Alıntı:
aleyna81 rumuzlu üyeden alıntı
İyi günler dilerim. bir kamu kurumunda 657 SK Devlet Memuru olarak çalışmaktayım. İşyerinde vuku bulan bir olaydan ötürü savcılık makamından takipsizlik kararı aldım ancak bu karardan sonra düzenlenen idari rapora göre uyarı cezası ile cezalandırılmam düşünülmekte. savunmam istendi. Ancak anayasanın 138./son maddesi derki : "...Yasama ve yürütme organları ile idare mahkeme kararlarına uymak zorundadır. Bu organlar ve idare mahkeme kararlarını hiçbir surette değiştiremez ve BUNLARIN YERİNE GETİRİLMESİNİ GECİKTİREMEZ." denilmekte. bunu gerekçe göstererek tarafıma haksız ceza vermek isteyen idare hakkında anayasayı ihlal suçundan 309. maddeden suç duyurusunda bulunmak istiyorum. böyle bir örnek dilekçe bulabilir miyim sitenizde aradım yanlış mı aradım bilemiyorum ulaşamadım ve mümkünse istem kısmına ne yazmalıyım onu da belirtirseniz sevinirim. şöyle diyebilir miyim (idari amirler hakkında anayasanın bilmem kaçıncı maddesine(....) göre soruşturma yapılmasını talep ediyorum ) tşkler....
Sayin aleyna81,
Sayin Ekrem Iyican'a katiliyorum. Anayasa'yi ihlal suçu düsündügünüz kadar basit degildir. Hukuka merakli ve özellikle yeni baslayan arkadaslarimiz okuduklari kanun, tüzük, yönetmelikleri kisaca mevzuati yorumlamakta güçlük çekerler, farkli bakis açilariyla bakmakta zorlanirlar, yanlis yorumlar yapabilirler bu dogaldir. Bazen uzman hukukçular dahi ayni olay karsisinda ayni kanun hükmüne göre farkli düsünebilirler, farkli yorumlar yapabilirler bu da dogaldir. Düsünün; hukukun en üst kademesindeki 11 hukukçumuz dahi ayni durum karsisinda oybirligiyle bir karara varamadi ve ikisi karsi oy yazisi yazmak durumunda kaldi. Bir silindire cepheden bakan biri dikdörtgen gördügünü, ayni silindire kus bakisi bakan biri ise daire gördügünü iddia edecektir. Oysa bakilan sey aynidir.

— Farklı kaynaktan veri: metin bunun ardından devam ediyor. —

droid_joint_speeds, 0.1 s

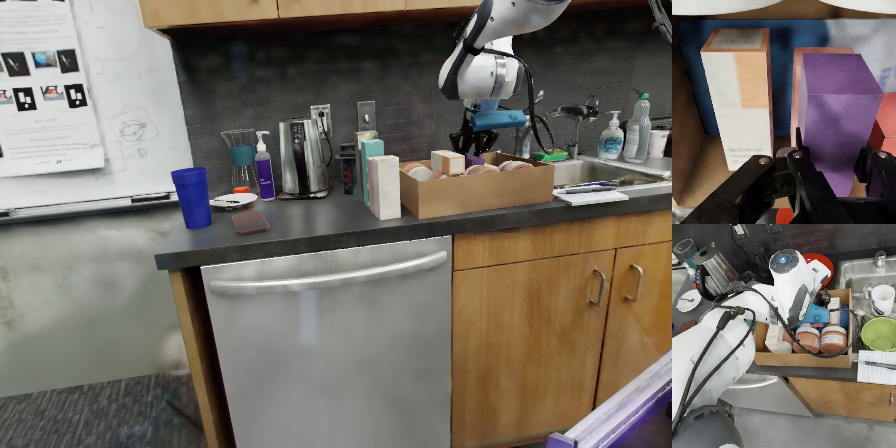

Sizin durumunuza gelince -olayi her ne kadar tam olarak anlamis degilsem de-5237 sayili TCK na göre suç teskil etmeyen bir durum 657 sayili DMK 125.m. göre suç teskil edebilir. Burada savciligin takipsizlik karari vermesi normaldir. Bir baska deyisle adli yönden suç sayilmayan bir durum idari yönden suç teskil edebilir.
Diger taraftan hem Anayasa'mizda hem de 2577 sayili Idari Yargilama Usulü Yasasinda belirtilen "...Yasama ve yürütme organlari ile idare mahkeme kararlarina uymak zorundadir. Bu organlar ve idare, mahkeme kararlarini hiçbir surette degistiremez ve BUNLARIN YERINE GETIRILMESINI GECIKTIREMEZ." hükmü sizin anladiginiz anlamda degildir ve 5237 sayili TCK'nun 309. maddesinde tanimlanan suç tipiyle kesinlikle örtüsmemektedir. 309. madde, Anayasal düzeni CEBIR ve SIDDET kullaranak yikip, yerine örnegin seriat düzeni getirmeyi amaçlayanlari cezalandirmak için konulmus bir maddedir.
Bu baglamda "...Yasama ve yürütme organlari ile idare mahkeme kararlarina uymak zorundadir. Bu organlar ve idare, mahkeme kararlarini hiçbir surette degistiremez ve BUNLARIN YERINE GETIRILMESINI GECIKTIREMEZ." hükmü nedir öyleyse diye bir soru soracaginizi tahmin ederek onu da yanitlayayim;
Örnegin bir devlet kurumda müdürsünüz ve haksiz bir sekilde bu görevden alindiniz ve memur olarak bir yere verildiniz ve idare mahkemesinden idarenin karari hakkinda iptal ya da yürütmenin durdurulmasi karari almayi basardiniz. Iste ilgili idare bu mahkeme kararini uygulamak zorundadir ve bunun yerine getirilmesini geciktiremez. Sanirim açiklamalarim yeterince net ve aydinlatici olmustur. Saygilarimla.